People I care about are celebrating today. Their votes were cast without a flinch or a doubt, even if they post on Facebook about wishing for better options. This isn’t to say they are lying intentionally, but I used to have the exact same ideals and thoughts they are having today, and I remember how indignant and angry I was when President Obama took office because I believed those ideals would be trashed and forgotten. What I mean is that when I was in their shoes, I would have shot down any whisper of a disagreement with my choice at the polls, even if I didn’t actually believe that individual would carry out my ideals. It’s either red or blue, and one must win for anything to be settled…right?

Those who feel they have lost are posting constantly on every social media outlet about their fear, their anger, their determination to protest what has occurred. Those who believe they have won are pointing fingers at the former party, laughing or shaking their heads with a gallon of judgmental blood and an ounce of love. Everywhere I look, I see Bible verses used to condemn the fearful, the prideful, and the triumphant. Here and there I can find someone who genuinely wants to remind the world that we are still one nation, but somehow I don’t think very many of the people they are reminding will believe that we are under God after what happened this week.

An expert is, by some definitions, anyone who knows more about a topic than anyone else in the room. Today I have seen a hundred opinions by the local experts on Thy Kingdom Come, Love Trumps Hate, #ImStillWithHer, and You Damn Liberals Finally Lost, Thanks Obama. Some intend to inform, while others intend to show malice. Most of the opinions have failed to sway me in any direction other than sorrowful contemplation. None of these expert opinions feel overly thought out, no matter the intent.
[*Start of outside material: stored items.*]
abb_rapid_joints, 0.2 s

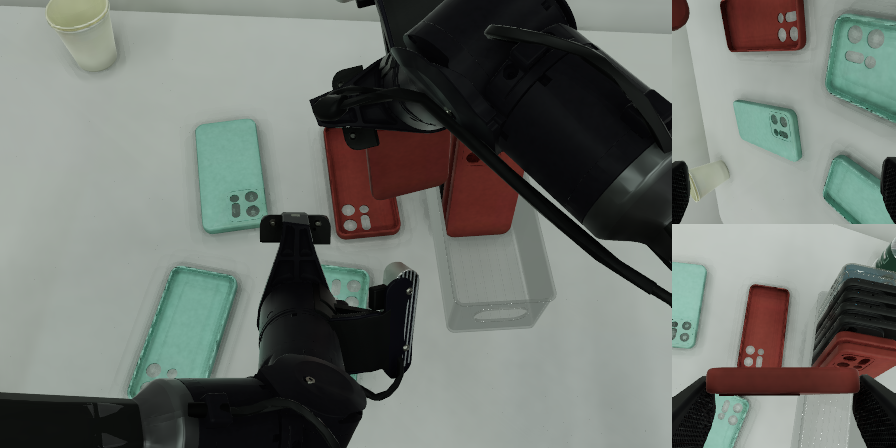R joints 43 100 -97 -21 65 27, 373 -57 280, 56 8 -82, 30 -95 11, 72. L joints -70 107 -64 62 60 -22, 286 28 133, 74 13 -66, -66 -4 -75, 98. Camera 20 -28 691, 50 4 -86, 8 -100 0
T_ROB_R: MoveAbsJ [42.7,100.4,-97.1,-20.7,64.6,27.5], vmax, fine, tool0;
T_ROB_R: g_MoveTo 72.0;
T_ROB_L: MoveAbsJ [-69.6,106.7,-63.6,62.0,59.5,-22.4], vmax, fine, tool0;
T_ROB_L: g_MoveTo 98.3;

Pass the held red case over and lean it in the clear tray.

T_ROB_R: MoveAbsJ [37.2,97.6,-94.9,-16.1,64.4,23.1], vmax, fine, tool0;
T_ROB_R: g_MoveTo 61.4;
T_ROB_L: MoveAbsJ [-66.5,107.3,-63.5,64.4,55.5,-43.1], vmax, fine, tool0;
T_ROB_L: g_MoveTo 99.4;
The root of my name is “just,” or “justice.” Maybe that’s why my heart has been raging within me for the last 24 hours. I am seeing so many fearful people clash with so many rejoicing people. Along the sidelines, there are some who choose to throw a Bible verse out in the arena, hoping it will help the waters settle enough for them to wade in. Yes, I believe Jesus is my King, too. But if all I do is claim that and then sit back, stating “My hope is in the Lord,” I am a hypocrite and a fool, deserving to be punished by the One Who has given me this sense of justice. Proclaiming my allegiance to the King should only be followed by one action: reaction.

Because I believe in the King, I must stand beside those I love who are every other ethnicity, sexuality, religion, and political affiliation. I am a Midwestern white twenty-something woman with a college education and only a small amount of student debt ahead of me. I am so, so blessed to live in a safe neighborhood and hold down a job that allows me to serve other people. But if I use those privileges to hide from the pain I see in my friends’ eyes, I do not deserve to be known by them.

My right-leaning friends and family will read this post and probably fixate on the part where I pledge my love and support to every person who is not white, straight, and evangelical Christian. My left-leaning friends and family (although I’m not sure how much family I have who fits in that category) will read this post and likely wish I would just shut up and join the protest against what happened this week. I’m not claiming to know the reaction of every person who will read this, but based on the social media posts on both sides, I know many will think these thoughts.

Pray for the brokenhearted, the wounded, the fearful. Pray for the rejoicing, the triumphant, the complacent. I believe every person in America fits somewhere within one or more of those categories.

Yes, we are a divided nation today. But that is not new, not in the least. We are all broken people, after all. So most of all, pray for peace that surpasses all understanding, and love that knows no limits.